- Born: John Richard Burgess 4 June 1943 (age 83) Sydney, New South Wales, Australia
- Other names: Burgo Baby John Burgess (nicknames)
- Occupations: Radio host, television host
- Years active: 1963−present
- Known for: Radio programming 2UW); Breakfast (3AK); Breakfast (3MP); Breakfast (6PM; Breakfast (2CH); Breakfast (3MP); Television programs Wheel of Fortune (Seven Network); Burgo's Catch Phrase (Nine Network); Pass the Buck (Nine Network);

= John Burgess (host) =

Australian radio and television personality (born 1943)

John Richard Burgess (born 4 June 1943) is an Australian radio and television personality and host. He is often referred to as "Burgo" and sometimes "Baby John Burgess" or "Baby John", nicknames deriving from his radio days when he was the youngest presenter at the station. He has worked in the industry since 1963. He is best known for his long-term hosting of the Australian version of game show Wheel of Fortune and as a breakfast radio host.

==Radio and television presenting==
Burgess has hosted numerous radio shows over the years. He started in the industry through a chance meeting with John Laws, and joined his network radio station 2GB.

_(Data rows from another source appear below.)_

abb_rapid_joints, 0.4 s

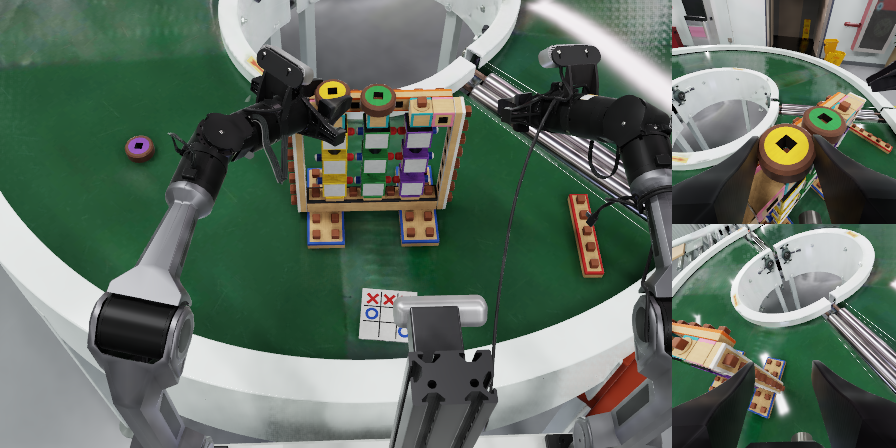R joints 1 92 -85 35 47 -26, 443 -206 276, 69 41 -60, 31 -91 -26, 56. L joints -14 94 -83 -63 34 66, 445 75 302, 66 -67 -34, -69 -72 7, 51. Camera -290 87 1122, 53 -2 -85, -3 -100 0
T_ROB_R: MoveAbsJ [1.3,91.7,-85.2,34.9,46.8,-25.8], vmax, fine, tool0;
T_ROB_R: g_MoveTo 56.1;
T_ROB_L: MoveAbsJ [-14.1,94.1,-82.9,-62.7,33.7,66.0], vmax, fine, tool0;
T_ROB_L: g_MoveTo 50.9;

John Burgess Radio timeline
| 2UW | 1967–1970 |
| 3AK | 1970–1974 |
| 2UW | 1974–1976 |
| 3MP | 1976–1978 |
| 6PM | 1978–1988 |
| 2CH | 1997–2004 |
| 3MP | 2006–2009 |
| 6IX | 2011–2015 2017–2023 |

On 25 September 2006, he started as breakfast show announcer for the easy listening radio station 3MP in Melbourne.

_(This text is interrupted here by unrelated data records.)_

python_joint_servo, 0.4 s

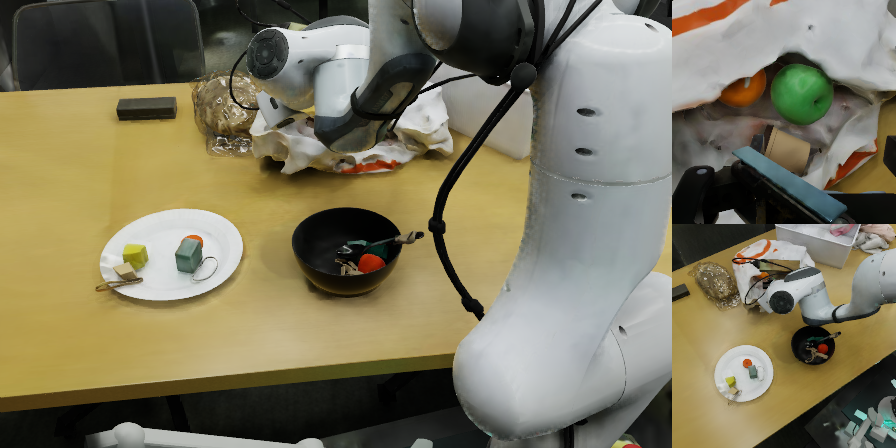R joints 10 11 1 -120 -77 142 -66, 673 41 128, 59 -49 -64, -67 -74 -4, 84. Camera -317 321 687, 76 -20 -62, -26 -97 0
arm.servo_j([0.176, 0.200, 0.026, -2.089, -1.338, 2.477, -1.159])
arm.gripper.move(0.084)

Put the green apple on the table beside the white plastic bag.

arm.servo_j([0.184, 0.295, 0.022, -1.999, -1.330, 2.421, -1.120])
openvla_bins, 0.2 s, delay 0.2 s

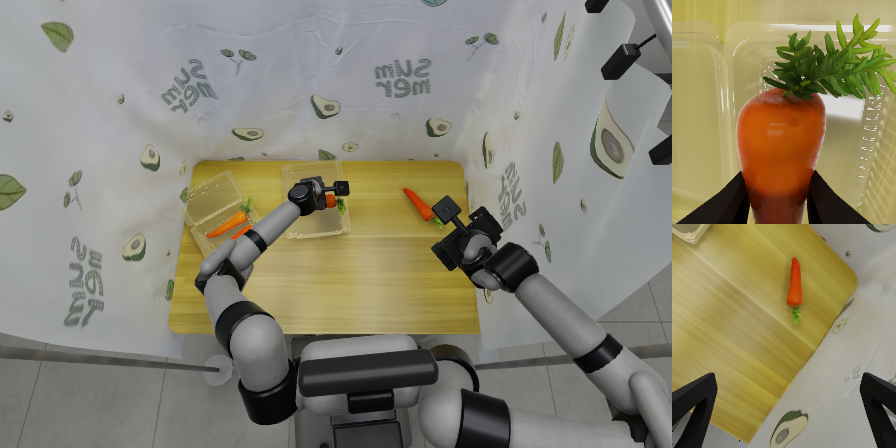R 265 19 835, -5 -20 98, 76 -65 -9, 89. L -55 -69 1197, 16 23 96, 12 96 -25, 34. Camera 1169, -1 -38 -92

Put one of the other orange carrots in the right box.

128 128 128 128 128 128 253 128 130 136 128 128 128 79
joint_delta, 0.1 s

On 12 December 2011, he took over from Johnny Young at 6IX in Perth, departing the station in December 2015. Burgess returned to 6IX in a new timeslot on 22 April 2017.

Burgess moved into television in the 1970s, when hosting the teenage music show "Turning On" on the Seven Network station HSV7. The series feature many popular music artists and bands including Zoot and Gilian Fitzgerald, one of the main dancers, and featured Judy Moody and Christine Kelson.

Burgess took over from Ernie Sigley, the original host of Wheel of Fortune on the Seven Network, taking over in 1984 and remaining until 1996. He then hosted game show Catch Phrase on the Nine Network; it was eventually renamed Burgo's Catch Phrase.

He also hosted the game show Pass the Buck in 2002, also on Nine Network and hosted some Oz Lotto draws from 1994 to 1995 on Channel 7 every Tuesday.

John Burgess joined the cast of the reality comedy series Balls of Steel Australia on The Comedy Channel in 2012.

==Health concerns==
In February 2022, Burgess was admitted to the ICU at Royal Perth Hospital, having acquired a bacterial infection which caused sepsis. Since being treated for sepsis, Burgess has become an advocate for recognizing symptoms early. He has spoken about his experience as a survivor and continues to struggle with post-sepsis syndrome, including fatigue and weakness.